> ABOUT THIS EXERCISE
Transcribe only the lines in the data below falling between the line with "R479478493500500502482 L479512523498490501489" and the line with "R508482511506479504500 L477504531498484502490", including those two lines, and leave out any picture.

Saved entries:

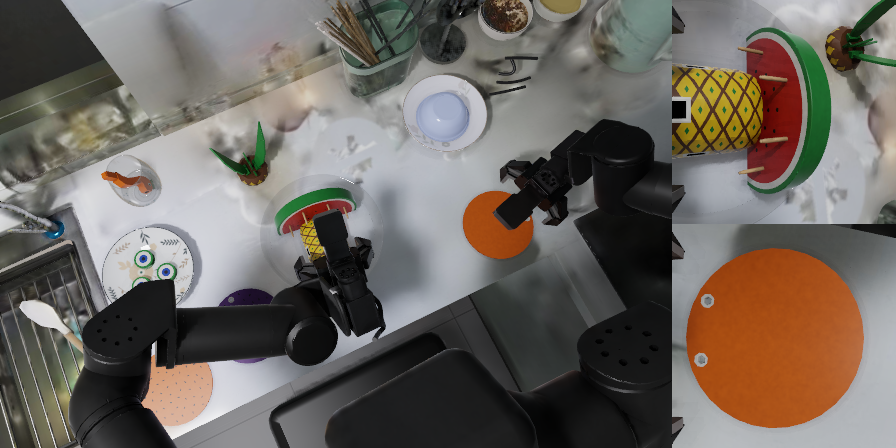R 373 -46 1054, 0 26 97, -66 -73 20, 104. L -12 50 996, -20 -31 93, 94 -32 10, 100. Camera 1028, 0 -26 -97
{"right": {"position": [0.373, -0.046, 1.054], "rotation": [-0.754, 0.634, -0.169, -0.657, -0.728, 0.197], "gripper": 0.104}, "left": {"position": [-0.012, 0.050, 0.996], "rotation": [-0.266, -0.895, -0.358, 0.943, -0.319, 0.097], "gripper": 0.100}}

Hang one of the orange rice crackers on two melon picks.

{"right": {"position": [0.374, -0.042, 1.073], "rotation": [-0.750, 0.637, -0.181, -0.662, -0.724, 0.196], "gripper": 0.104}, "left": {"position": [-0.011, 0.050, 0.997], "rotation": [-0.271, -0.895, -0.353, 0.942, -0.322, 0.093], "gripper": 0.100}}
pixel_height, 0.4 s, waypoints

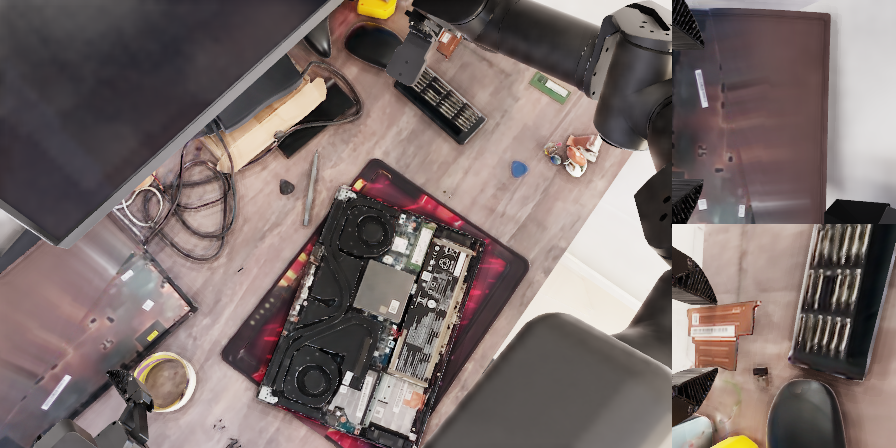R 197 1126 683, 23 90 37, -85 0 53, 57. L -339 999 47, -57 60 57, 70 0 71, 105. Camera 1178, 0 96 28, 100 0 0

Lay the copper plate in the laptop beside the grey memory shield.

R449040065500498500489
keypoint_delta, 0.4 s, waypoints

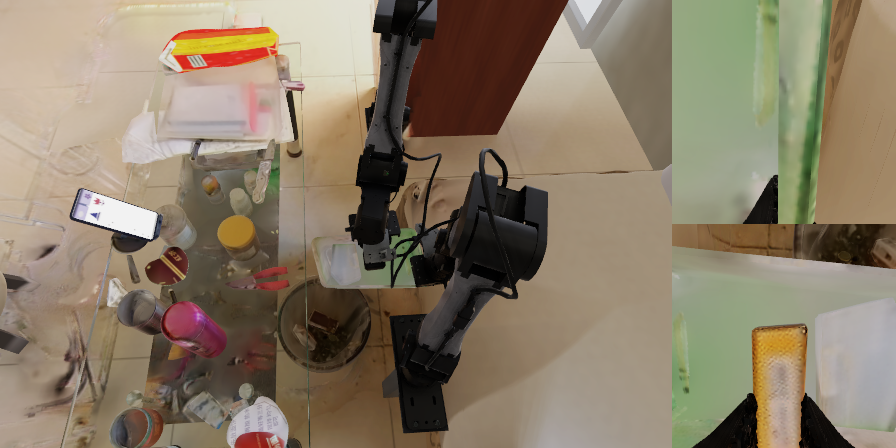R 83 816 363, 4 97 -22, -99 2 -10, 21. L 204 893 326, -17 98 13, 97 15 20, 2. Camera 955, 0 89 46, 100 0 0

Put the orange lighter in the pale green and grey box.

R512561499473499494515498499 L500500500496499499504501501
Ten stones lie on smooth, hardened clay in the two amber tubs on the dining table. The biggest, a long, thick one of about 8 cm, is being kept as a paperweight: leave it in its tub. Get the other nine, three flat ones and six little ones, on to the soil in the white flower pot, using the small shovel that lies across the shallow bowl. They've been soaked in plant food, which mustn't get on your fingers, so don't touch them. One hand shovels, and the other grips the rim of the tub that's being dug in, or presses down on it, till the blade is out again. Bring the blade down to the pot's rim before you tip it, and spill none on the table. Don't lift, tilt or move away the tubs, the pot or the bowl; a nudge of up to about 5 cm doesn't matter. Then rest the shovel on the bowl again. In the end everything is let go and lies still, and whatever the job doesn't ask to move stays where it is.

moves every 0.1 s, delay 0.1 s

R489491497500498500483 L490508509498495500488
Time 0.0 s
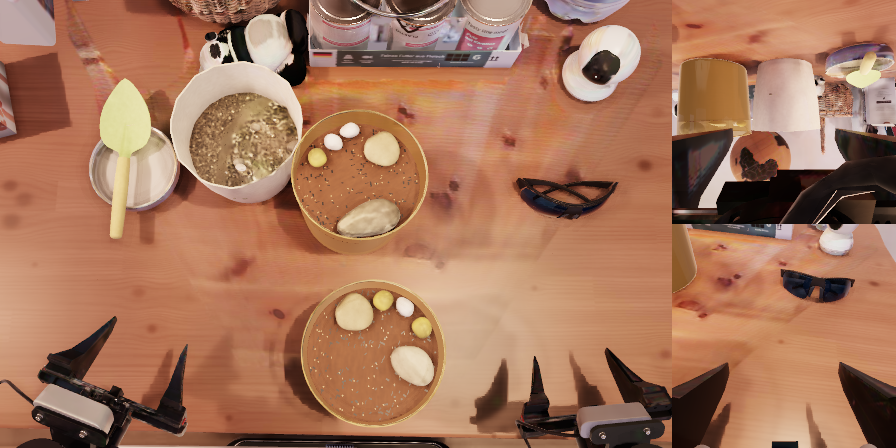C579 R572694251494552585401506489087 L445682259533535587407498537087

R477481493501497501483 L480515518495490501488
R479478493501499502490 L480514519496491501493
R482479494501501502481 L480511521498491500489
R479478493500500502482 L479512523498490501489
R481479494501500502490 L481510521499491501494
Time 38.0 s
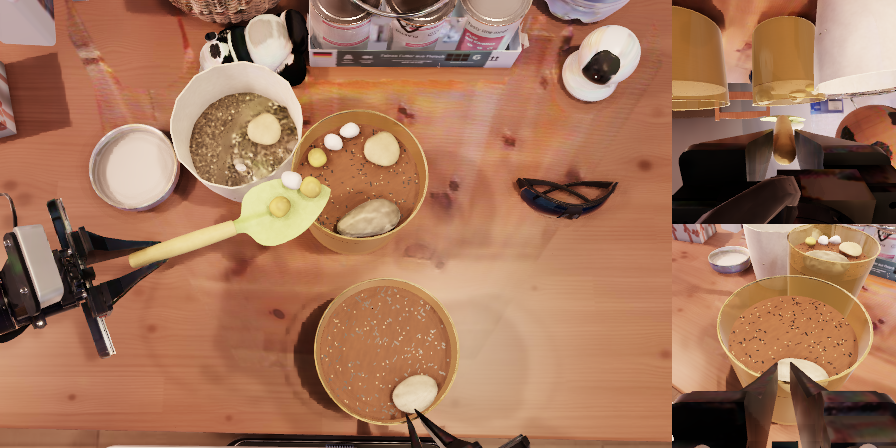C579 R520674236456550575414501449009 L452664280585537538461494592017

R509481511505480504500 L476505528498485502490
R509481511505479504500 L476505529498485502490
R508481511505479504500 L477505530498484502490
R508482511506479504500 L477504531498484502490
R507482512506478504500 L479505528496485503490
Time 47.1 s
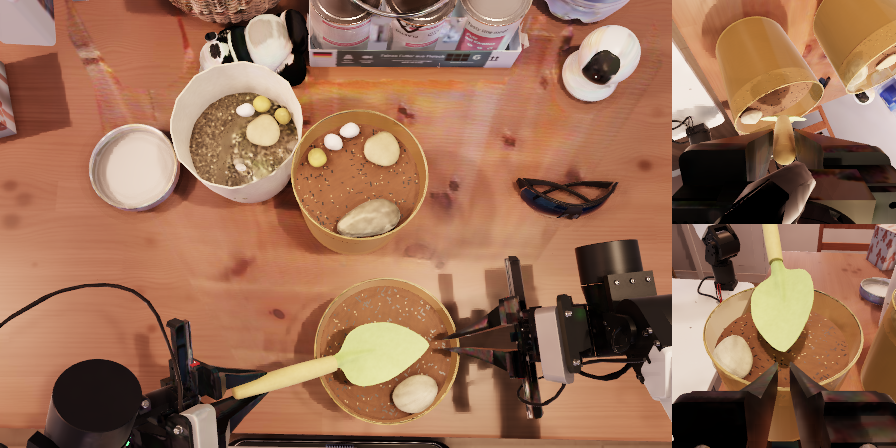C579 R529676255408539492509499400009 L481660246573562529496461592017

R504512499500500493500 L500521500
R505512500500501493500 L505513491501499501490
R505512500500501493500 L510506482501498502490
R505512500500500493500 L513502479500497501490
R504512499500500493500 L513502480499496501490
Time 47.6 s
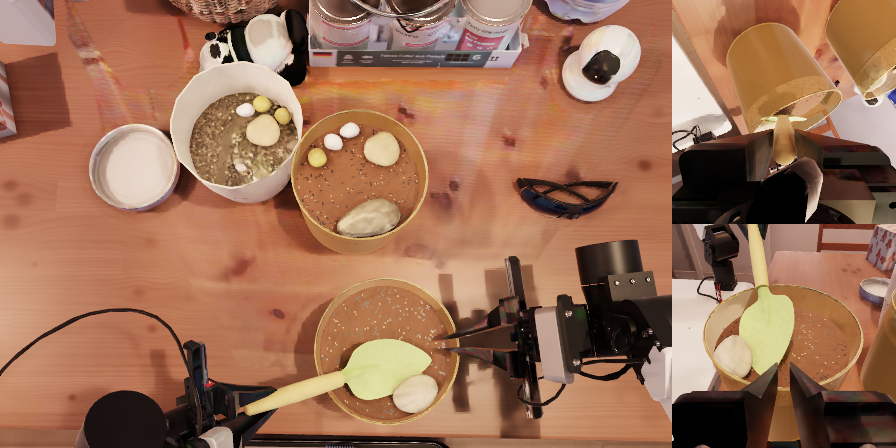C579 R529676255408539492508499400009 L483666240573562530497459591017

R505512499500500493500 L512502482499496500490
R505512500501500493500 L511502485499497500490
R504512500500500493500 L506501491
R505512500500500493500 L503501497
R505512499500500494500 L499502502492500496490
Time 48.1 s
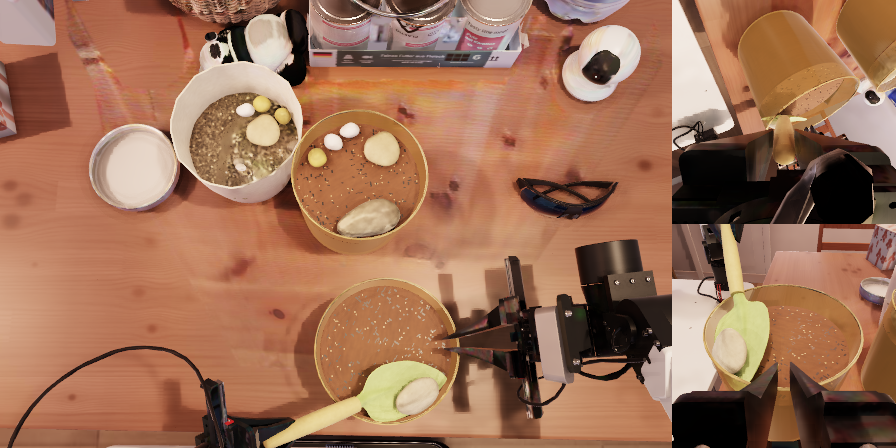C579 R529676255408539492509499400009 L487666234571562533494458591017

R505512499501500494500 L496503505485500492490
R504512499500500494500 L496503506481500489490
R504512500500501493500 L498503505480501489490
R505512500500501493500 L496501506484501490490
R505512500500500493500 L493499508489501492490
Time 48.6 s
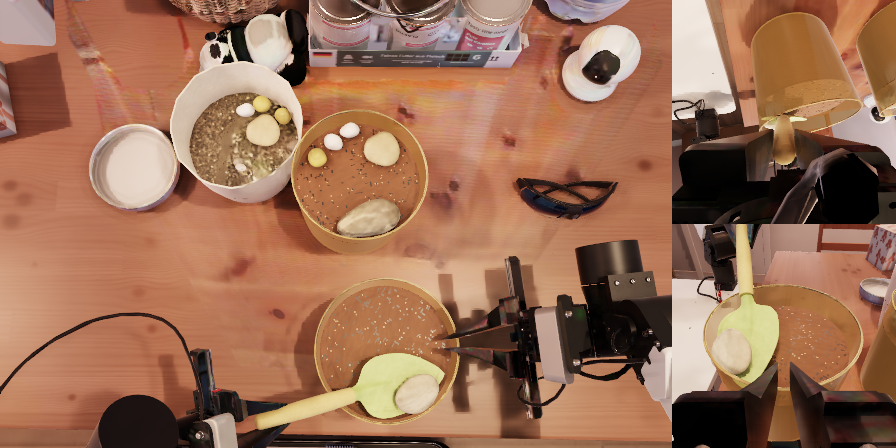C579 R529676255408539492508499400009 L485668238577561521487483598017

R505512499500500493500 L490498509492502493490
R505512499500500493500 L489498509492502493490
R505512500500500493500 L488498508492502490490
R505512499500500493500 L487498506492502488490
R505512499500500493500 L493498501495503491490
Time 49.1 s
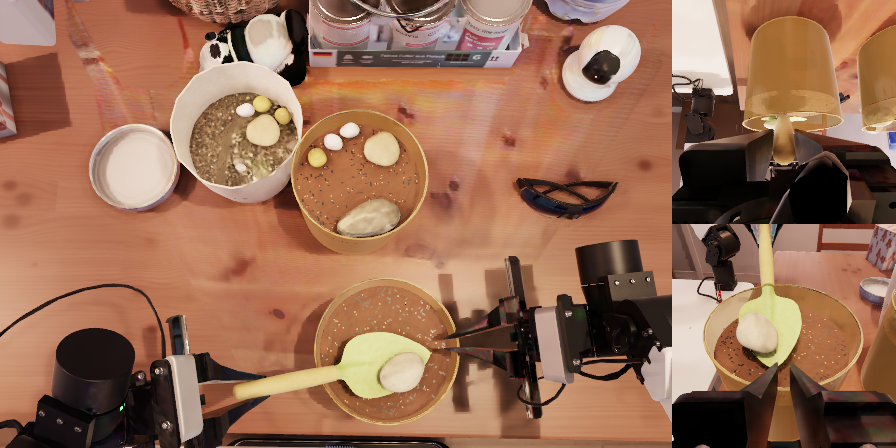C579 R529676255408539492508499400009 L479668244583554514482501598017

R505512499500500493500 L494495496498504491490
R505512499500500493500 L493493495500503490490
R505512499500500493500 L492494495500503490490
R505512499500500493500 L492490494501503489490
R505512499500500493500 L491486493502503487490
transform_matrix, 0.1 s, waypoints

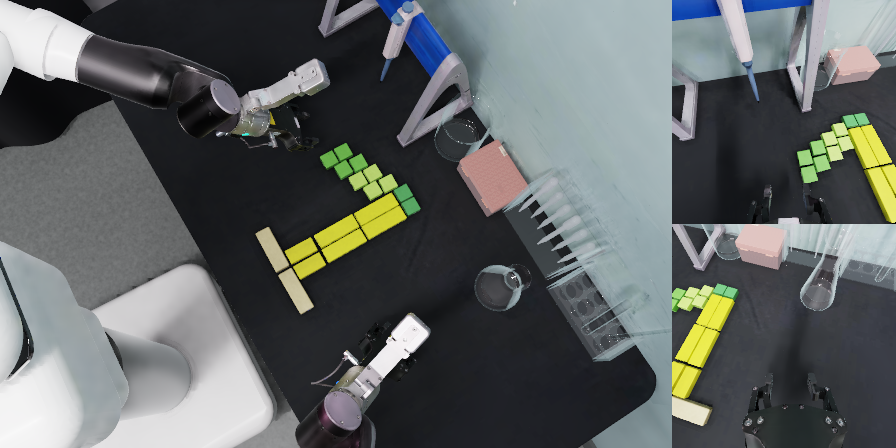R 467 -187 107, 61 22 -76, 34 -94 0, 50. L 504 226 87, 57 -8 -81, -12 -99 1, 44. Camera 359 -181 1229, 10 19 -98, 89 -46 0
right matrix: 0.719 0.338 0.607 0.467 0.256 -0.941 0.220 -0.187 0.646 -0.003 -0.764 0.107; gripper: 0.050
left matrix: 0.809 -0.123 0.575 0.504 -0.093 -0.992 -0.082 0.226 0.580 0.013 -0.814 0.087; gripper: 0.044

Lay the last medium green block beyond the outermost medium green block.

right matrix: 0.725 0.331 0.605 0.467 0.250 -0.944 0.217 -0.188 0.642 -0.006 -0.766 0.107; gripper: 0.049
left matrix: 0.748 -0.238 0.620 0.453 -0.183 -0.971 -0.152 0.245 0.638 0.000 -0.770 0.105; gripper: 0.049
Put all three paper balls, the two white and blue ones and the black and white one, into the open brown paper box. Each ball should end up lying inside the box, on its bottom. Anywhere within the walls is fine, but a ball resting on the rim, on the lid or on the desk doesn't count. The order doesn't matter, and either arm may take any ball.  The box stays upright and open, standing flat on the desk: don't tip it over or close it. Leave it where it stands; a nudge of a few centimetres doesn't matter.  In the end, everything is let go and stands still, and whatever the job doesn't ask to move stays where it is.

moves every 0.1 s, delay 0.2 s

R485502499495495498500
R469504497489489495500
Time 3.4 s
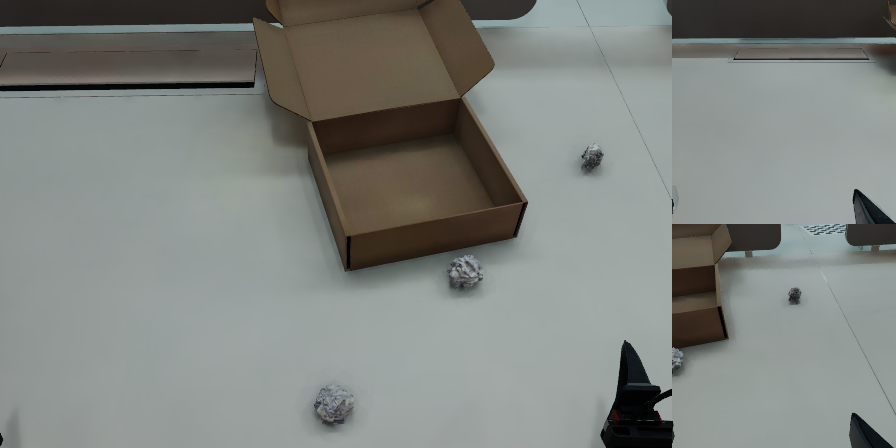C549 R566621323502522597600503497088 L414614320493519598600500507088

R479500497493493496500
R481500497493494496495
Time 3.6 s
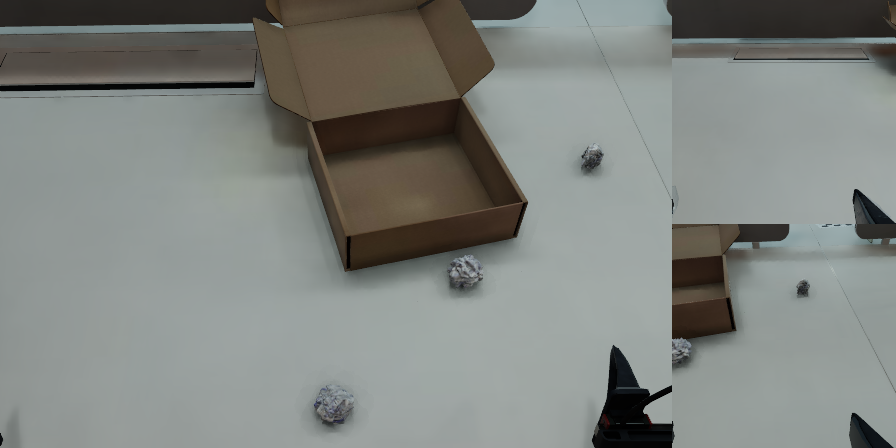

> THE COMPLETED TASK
R479478493500500502482 L479512523498490501489
R481479494501500502490 L481510521499491501494
Time 38.0 s
C579 R520674236456550575414501449009 L452664280585537538461494592017

R509481511505480504500 L476505528498485502490
R509481511505479504500 L476505529498485502490
R508481511505479504500 L477505530498484502490
R508482511506479504500 L477504531498484502490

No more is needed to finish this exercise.